FLUORESCENT MINERALS
Some of the rocks in this mine are highly fluorescent when exposed to ultraviolet light. Here is a list of many of these minerals and the color they glow under UV light:
Albite - Red
Beryl - Orangy Yellow
Calcite - Pink
Halite Opal - Green
Kaolin - Yellowish White
Oligoclase - Yellow
Orthoclase - Orange
Quartz - Bluish White
MINE AREAS
MAIN MINE STOPE
Feldspar was mined here from the light-colored rock called Pegmatite. Pegmatite is molten rock that was forced into the older, original dark-brown mountain rock. These pegmatites range in size from small pockets to hundreds of feet across as you see in this mine.

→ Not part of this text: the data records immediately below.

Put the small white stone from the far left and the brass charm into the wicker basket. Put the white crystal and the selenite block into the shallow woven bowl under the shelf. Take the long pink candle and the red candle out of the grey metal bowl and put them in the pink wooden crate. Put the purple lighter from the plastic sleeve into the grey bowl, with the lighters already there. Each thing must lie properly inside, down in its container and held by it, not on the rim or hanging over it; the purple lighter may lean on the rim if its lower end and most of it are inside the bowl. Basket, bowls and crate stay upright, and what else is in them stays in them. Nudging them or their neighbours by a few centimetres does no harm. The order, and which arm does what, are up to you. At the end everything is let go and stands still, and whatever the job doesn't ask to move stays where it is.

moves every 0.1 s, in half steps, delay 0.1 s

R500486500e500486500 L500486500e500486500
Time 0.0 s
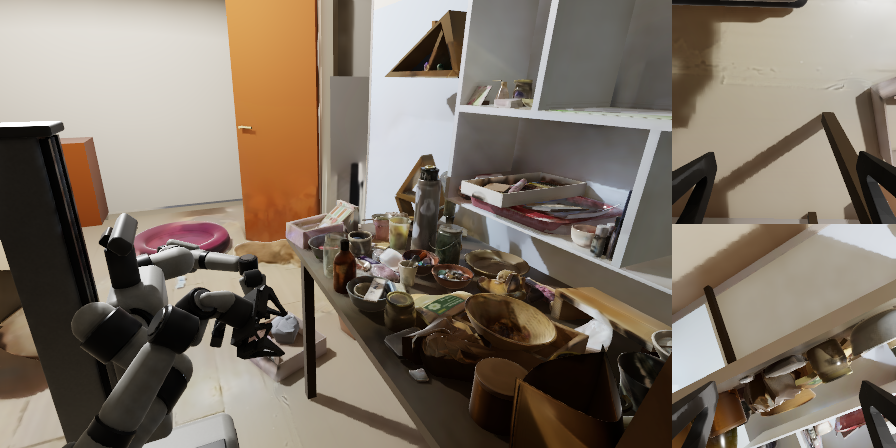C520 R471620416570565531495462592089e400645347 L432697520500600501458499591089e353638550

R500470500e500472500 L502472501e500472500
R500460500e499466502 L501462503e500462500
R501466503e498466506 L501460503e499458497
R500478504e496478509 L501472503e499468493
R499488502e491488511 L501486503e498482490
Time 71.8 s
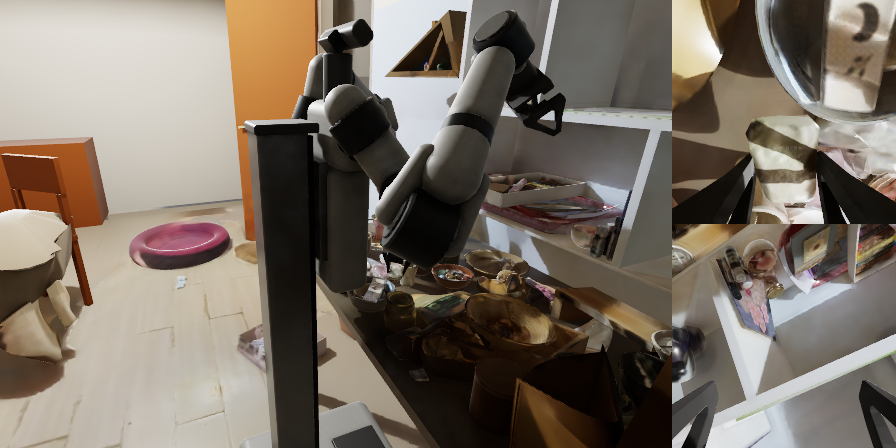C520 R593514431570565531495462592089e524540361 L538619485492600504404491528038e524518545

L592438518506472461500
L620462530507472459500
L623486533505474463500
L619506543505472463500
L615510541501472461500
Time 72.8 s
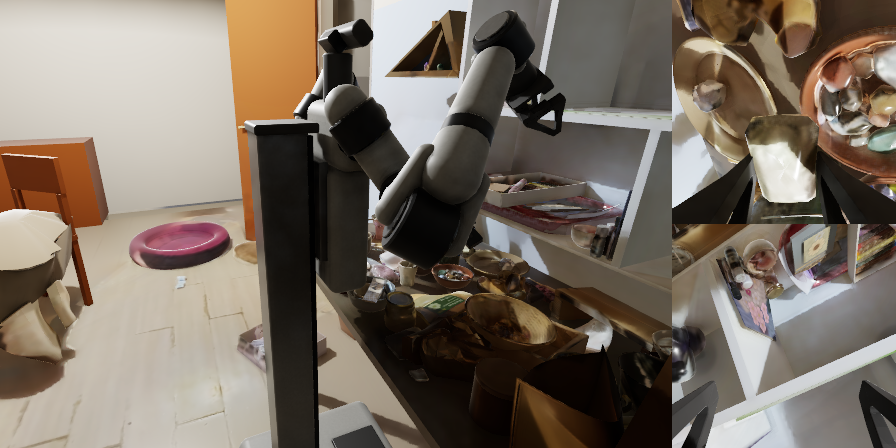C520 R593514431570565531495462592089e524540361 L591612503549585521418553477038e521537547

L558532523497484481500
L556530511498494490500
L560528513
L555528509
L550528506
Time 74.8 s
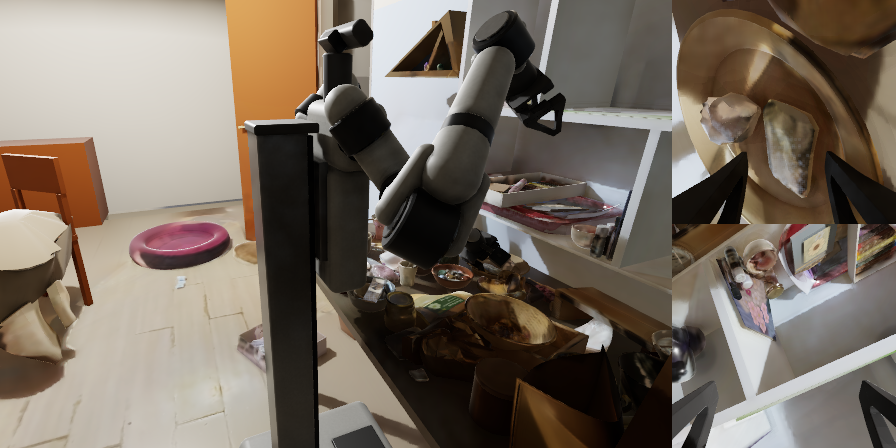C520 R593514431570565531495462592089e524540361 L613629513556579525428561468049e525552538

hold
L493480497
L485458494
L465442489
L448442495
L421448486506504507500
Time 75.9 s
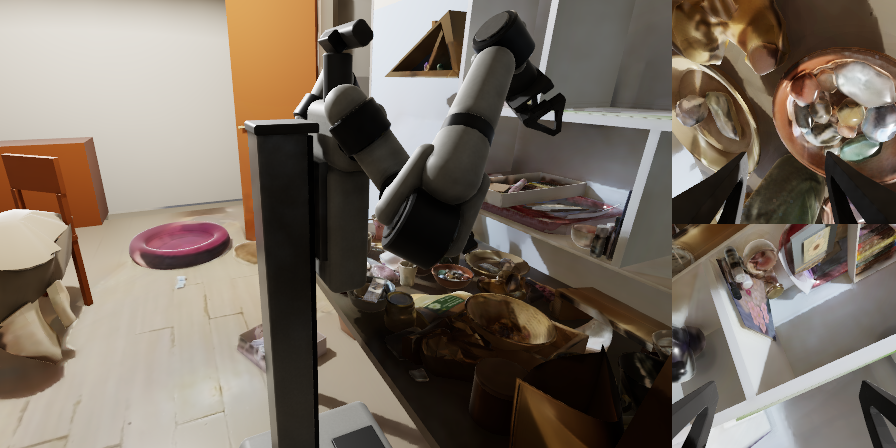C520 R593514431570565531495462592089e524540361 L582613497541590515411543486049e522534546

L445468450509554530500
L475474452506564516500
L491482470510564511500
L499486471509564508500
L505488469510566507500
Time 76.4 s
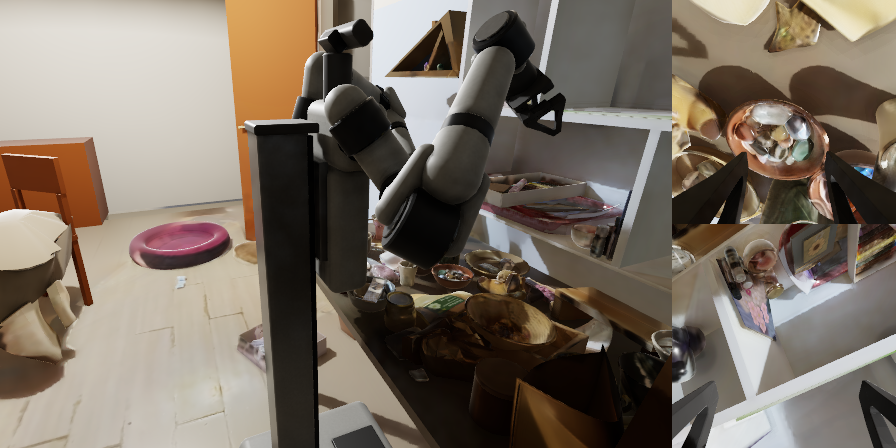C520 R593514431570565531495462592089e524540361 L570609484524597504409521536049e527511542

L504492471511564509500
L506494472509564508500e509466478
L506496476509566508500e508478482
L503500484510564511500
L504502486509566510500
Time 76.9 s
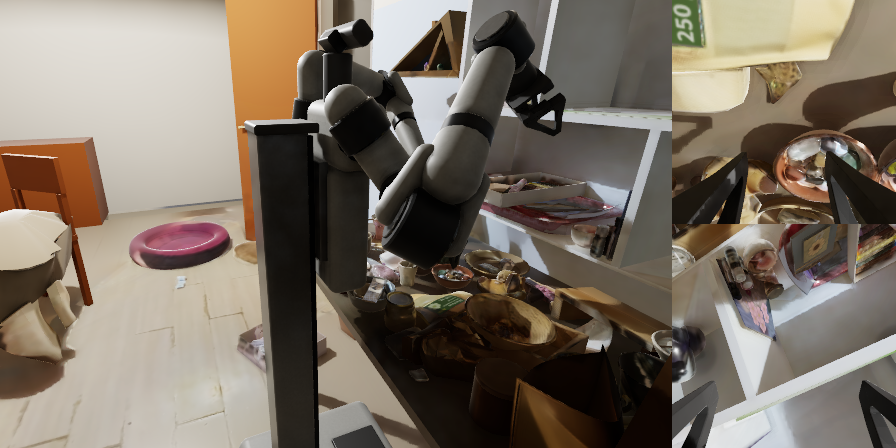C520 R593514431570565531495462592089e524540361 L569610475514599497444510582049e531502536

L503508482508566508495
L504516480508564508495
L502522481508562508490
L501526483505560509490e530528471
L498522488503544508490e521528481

When large pegmatites were mined by underground methods, it was called "stope mining", and the room or cavern that was created was called a "stope".
ADIT
Entry into underground mines are either down a vertical shaft or a horizontal opening called and "adit".
LOGGING REQUIREMENTS
In order to log this EarthCache, send me your answers to the following questions either through email from my profile page.
1. As soon as you leave the lower level and walk past the "Dump" you will come to 4 numbered rocks (from 2-5). Match the numbers with the type of rock: Feldspar, Gneiss, Mica and Quartz. NOTE: Pay close attention to the rocks, you will need this information for question 2.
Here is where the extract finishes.